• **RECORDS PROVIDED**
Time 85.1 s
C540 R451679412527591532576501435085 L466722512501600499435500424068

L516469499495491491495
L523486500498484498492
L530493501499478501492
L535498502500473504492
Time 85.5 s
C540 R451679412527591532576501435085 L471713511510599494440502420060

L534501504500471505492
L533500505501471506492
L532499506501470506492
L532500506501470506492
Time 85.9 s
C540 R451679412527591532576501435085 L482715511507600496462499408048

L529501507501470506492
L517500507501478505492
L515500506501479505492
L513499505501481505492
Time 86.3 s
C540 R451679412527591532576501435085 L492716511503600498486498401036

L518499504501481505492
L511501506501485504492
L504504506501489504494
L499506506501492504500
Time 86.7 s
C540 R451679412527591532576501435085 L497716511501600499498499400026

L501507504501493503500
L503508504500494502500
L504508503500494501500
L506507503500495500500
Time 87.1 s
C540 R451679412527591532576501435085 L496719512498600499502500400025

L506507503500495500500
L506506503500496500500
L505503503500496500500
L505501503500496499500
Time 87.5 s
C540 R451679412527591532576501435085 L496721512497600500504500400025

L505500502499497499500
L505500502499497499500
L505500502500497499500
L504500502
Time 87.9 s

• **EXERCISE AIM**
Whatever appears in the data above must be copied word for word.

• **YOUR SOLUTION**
Time 85.1 s
C540 R451679412527591532576501435085 L466722512501600499435500424068

L516469499495491491495
L523486500498484498492
L530493501499478501492
L535498502500473504492
Time 85.5 s
C540 R451679412527591532576501435085 L471713511510599494440502420060

L534501504500471505492
L533500505501471506492
L532499506501470506492
L532500506501470506492
Time 85.9 s
C540 R451679412527591532576501435085 L482715511507600496462499408048

L529501507501470506492
L517500507501478505492
L515500506501479505492
L513499505501481505492
Time 86.3 s
C540 R451679412527591532576501435085 L492716511503600498486498401036

L518499504501481505492
L511501506501485504492
L504504506501489504494
L499506506501492504500
Time 86.7 s
C540 R451679412527591532576501435085 L497716511501600499498499400026

L501507504501493503500
L503508504500494502500
L504508503500494501500
L506507503500495500500
Time 87.1 s
C540 R451679412527591532576501435085 L496719512498600499502500400025

L506507503500495500500
L506506503500496500500
L505503503500496500500
L505501503500496499500
Time 87.5 s
C540 R451679412527591532576501435085 L496721512497600500504500400025

L505500502499497499500
L505500502499497499500
L505500502500497499500
L504500502
Time 87.9 s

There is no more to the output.